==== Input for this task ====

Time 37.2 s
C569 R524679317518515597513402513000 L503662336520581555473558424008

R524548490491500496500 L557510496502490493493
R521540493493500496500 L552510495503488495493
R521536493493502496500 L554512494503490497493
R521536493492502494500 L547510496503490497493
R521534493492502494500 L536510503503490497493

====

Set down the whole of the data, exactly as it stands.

Time 37.2 s
C569 R524679317518515597513402513000 L503662336520581555473558424008

R524548490491500496500 L557510496502490493493
R521540493493500496500 L552510495503488495493
R521536493493502496500 L554512494503490497493
R521536493492502494500 L547510496503490497493
R521534493492502494500 L536510503503490497493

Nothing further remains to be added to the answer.